In the 20 years following his first official design, Tillie designed approximately 60 courses from scratch all over the country, with many located in the northeast. During that same time period he redesigned 60 more courses.
  • His most famous courses are the Upper and Lower Courses at Baltusrol Golf Club in Springfield, New Jersey. The “Old course” at Baltusrol had already held many international tournaments including two U.S. Opens. When Tillie was hired by Baltusrol to design another course, he decided to do a little more. He wanted to demolish the “Old course” and build two new courses. That’s exactly what he did. The Lower Course he designed has held four U.S. Opens, in 1954, 1967, 1980, and 1993. It has also held one PGA Championship in 2005 and will host it again in 2016. The Upper Course he designed held one U.S. Open in 1936 and one U.S. Women’s Open in 1985.
  • Other courses Ridgewood Country Club (27 holes), as well as Somerset Hills Golf Club, which is known to be one of his most interesting designs.
  • In southern New Jersey, he helped to redesign the current number one golf course in the world, Pine Valley Golf Club.
  • He also designed 16 golf courses in Westchester County alone! His most famous design in Westchester is Winged Foot Golf Club’s East and West courses.

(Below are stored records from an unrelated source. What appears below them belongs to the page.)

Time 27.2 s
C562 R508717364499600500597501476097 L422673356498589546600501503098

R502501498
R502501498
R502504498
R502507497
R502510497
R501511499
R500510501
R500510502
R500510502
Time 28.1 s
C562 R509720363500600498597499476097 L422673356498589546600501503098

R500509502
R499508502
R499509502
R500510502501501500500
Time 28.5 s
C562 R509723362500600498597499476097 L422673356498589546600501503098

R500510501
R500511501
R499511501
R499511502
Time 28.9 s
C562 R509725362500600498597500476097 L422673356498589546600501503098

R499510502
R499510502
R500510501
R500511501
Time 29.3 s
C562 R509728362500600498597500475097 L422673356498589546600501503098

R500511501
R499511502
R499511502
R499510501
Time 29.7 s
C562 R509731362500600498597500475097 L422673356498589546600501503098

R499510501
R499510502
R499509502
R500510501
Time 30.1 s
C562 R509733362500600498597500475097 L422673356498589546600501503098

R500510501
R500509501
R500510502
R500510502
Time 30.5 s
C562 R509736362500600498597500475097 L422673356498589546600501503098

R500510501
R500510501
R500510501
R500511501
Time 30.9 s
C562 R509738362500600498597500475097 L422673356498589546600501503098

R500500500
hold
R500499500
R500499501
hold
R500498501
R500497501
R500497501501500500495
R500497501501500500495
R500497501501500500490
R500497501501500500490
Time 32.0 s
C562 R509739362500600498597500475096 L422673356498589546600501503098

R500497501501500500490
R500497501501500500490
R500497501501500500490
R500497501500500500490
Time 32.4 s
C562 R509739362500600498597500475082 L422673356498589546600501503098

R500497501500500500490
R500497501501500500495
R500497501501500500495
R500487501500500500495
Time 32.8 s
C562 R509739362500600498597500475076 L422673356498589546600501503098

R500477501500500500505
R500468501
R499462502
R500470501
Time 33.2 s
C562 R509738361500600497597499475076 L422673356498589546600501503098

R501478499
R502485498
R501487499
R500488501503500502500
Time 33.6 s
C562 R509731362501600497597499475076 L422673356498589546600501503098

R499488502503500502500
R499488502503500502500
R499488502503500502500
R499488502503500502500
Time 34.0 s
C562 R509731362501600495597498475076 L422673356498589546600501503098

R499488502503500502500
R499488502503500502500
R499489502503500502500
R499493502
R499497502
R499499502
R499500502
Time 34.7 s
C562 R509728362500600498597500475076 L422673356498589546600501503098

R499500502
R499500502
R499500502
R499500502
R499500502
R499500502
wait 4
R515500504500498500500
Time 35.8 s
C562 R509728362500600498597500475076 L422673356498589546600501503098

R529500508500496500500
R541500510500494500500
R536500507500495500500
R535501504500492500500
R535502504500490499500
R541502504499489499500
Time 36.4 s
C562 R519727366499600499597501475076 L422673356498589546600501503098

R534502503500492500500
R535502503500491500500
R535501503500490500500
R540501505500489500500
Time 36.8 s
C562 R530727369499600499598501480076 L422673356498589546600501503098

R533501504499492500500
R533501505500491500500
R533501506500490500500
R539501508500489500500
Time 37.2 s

The West Course at Winged Foot has held five U.S. Opens, in 1929, 1959, 1974, 1984, and 2006. The East Course has also held two U.S. Women’s Opens, in 1957 and 1972.
  • Other famous courses in Westchester include Quaker Ridge Golf Club, Scarsdale Golf Club, and Fenway Golf Club. On the west coast, his most famous design is the San Francisco Golf Club. Tillinghast designed other lesser known courses that have pretty remarkable layouts.
Tillinghast wasn’t exactly a family man. Despite having good relations with many people, he often had trouble relating to his family. His wife, Lillian, was often afraid of him. He would sometimes become short tempered due to his drinking. His grandson recalls one incident, “One night… Dadgan (Tillinghast), apparently drunk, was shouting and waving a pistol while Damee (Lillian, his wife) held his wrist and shouted back,”(Remembrances of My Grandfather). Tillie also had a habit of “taking off.” He would often leave home for short periods of time without giving a reason. He would come home without any announcement and go on living like nothing happened. After the crash of the stock market in the early 1930’s he lost pretty much everything. He often had to borrow money from his son-in-law to help support him and his wife.
Tillie faced health issues late in his life. He suffered from Arteriosclerosis in his legs. He had also been diagnosed with mild diabetes in 1936. Then in 1941, heart disease really took the life out of him. He stopped drinking and became less temperamental and during this time wasn’t a bad person to live with. It was at that point when he and his wife went to live with his oldest daughter, Marion, in Toledo, Ohio. Then on May 19, 1942, after suffering a second heart attack, he died at the age of 68. He lived an exhilarating life and will never be forgotten for the many remarkable golf courses he designed.